According to Qatar’s foreign ministry, the two sides met this week to review the truce signed in July. The deal was supposed to stop hostilities and lead to a full peace agreement, but deadlines for progress in early August passed without results.
Qatari spokesman Majed al-Ansari said the discussions now include creating a system to monitor the ceasefire, as well as a possible exchange of prisoners. The United States and the International Committee of the Red Cross are also involved in supporting the process.
The Qatar initiative followed an earlier Washington agreement signed in June between the DRC and Rwanda, the main backer of the M23 rebellion. The rebels rejected that deal, insisting on direct negotiations with Kinshasa.

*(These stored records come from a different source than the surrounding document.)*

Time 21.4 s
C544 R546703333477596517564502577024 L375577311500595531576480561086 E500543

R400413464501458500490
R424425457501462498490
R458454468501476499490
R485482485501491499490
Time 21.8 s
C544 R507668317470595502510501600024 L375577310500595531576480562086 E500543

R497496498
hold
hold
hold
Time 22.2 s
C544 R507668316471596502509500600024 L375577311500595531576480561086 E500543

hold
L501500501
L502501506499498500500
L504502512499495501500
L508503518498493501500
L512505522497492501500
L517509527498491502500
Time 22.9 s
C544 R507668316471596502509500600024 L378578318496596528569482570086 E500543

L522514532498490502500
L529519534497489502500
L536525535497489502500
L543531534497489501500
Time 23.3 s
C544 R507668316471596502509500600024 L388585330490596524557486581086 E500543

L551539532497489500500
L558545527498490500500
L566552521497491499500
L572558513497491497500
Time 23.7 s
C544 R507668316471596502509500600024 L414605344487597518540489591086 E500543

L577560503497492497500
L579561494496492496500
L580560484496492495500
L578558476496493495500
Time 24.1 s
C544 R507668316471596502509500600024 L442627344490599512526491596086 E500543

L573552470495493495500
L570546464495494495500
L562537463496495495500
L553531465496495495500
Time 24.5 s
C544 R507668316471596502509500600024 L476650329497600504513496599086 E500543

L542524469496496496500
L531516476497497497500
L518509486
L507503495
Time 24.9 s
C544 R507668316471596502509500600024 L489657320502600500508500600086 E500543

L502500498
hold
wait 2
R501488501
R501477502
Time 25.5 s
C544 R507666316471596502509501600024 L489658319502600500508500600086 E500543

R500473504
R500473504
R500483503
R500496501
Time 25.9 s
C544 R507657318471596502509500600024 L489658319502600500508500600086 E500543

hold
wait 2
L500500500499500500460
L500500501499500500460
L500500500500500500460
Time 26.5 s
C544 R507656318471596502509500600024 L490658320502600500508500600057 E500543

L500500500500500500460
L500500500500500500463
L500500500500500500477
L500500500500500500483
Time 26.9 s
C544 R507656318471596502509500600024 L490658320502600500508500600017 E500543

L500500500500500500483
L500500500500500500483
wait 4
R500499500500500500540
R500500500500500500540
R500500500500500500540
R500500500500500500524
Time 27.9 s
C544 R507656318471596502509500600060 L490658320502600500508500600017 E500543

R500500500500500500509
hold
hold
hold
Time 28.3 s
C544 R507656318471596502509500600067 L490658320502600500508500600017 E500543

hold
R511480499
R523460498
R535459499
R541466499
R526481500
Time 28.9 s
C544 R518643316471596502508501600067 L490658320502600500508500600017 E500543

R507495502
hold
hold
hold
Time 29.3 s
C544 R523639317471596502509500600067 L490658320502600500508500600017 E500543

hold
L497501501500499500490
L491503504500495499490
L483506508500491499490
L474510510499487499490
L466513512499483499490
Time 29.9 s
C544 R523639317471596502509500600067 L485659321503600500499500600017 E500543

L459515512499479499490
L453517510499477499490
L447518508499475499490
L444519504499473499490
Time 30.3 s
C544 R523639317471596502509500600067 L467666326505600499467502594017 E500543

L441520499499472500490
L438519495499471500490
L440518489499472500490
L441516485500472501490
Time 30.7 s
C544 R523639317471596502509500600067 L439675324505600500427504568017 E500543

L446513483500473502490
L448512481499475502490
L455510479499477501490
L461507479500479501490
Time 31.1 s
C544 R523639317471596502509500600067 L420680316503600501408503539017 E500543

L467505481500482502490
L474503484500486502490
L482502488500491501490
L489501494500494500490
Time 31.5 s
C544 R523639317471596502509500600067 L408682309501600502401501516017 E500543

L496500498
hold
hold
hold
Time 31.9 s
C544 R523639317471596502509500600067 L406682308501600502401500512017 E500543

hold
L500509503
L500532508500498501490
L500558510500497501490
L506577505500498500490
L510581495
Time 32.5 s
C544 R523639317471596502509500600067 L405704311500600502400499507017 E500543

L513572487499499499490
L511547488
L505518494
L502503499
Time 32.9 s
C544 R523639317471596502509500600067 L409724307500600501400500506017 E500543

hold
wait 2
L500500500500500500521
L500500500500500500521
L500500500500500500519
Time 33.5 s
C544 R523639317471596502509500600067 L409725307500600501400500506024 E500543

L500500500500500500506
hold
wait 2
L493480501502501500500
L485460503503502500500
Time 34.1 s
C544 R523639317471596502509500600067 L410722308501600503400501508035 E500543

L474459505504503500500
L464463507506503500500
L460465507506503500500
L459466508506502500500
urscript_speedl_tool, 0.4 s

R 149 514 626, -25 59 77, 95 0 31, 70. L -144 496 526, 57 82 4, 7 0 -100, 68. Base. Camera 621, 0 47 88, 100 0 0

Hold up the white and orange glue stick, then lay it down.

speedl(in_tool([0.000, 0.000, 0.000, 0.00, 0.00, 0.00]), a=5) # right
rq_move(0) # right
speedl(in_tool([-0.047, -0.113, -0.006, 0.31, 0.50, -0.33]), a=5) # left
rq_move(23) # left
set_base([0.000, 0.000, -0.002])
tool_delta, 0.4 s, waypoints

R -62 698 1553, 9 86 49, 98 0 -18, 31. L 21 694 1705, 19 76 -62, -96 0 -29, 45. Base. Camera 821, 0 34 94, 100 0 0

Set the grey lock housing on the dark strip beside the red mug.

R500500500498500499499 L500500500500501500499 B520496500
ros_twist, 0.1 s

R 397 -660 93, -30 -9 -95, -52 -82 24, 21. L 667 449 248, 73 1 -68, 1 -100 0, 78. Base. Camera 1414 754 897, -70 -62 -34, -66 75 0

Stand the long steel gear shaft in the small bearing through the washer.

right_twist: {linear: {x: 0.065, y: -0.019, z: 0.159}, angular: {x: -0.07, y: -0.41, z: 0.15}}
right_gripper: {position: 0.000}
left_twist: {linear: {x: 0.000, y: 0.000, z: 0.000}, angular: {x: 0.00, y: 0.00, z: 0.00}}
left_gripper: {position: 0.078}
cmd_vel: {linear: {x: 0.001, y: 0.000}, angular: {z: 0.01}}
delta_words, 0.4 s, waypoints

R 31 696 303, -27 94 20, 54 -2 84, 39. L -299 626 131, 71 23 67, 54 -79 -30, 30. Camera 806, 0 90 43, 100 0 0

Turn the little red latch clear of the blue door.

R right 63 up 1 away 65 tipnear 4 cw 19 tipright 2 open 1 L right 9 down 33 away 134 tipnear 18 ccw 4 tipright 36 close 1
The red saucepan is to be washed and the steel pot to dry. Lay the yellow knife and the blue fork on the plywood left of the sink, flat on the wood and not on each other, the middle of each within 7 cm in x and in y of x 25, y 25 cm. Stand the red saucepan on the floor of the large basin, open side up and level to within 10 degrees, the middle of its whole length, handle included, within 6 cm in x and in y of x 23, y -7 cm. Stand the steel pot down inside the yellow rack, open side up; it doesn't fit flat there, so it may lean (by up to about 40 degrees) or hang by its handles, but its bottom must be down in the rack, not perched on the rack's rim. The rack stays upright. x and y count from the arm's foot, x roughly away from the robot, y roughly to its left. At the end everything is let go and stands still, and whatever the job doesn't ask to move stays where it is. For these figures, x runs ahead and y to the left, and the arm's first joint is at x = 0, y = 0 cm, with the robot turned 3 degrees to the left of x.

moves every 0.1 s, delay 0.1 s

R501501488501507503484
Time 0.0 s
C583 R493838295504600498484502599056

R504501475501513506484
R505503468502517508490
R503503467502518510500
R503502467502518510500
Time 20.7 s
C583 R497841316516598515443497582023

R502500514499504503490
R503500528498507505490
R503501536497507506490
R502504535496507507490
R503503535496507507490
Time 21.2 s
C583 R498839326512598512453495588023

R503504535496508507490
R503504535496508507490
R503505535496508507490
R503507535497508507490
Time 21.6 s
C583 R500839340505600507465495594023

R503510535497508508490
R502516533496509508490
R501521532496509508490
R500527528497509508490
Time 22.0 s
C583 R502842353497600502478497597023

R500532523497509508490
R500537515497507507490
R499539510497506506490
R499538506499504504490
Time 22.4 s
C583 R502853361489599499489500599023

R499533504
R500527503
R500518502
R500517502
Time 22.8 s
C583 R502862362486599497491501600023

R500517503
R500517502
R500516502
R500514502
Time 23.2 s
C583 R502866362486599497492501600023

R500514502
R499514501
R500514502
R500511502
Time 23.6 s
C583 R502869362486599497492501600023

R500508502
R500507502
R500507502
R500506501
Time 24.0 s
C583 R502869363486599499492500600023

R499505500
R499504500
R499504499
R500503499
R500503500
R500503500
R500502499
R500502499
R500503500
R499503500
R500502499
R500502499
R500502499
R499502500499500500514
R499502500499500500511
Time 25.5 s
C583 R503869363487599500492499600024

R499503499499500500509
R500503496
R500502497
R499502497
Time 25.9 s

US President Donald Trump has claimed credit for ending the conflict, calling Congo “the darkest, deepest part of Africa.” He even suggested that nine million people were killed with machetes before he “stopped it.” Human rights groups, however, dismissed his words as misleading. Christian Rumu of Amnesty International stressed that “people on the ground continue to experience grave human rights violations, some amounting to crimes against humanity.”
In reality, violence has only intensified. This year alone, more than two million people have been forced from their homes in North and South Kivu. Human Rights Watch has accused the M23 of carrying out ethnically targeted massacres. United Nations experts have confirmed that Rwandan troops play a “critical” role in supporting the rebel offensive.
Rwanda continues to deny involvement, but the facts on the ground tell a different story. The M23’s capture of large areas, including the key city of Goma earlier this year, shows how Kigali uses the rebellion as a proxy to destabilize Congo. For Kinshasa, the talks in Qatar are another attempt to restore peace, but the real challenge remains Rwanda’s hidden hand in the conflict.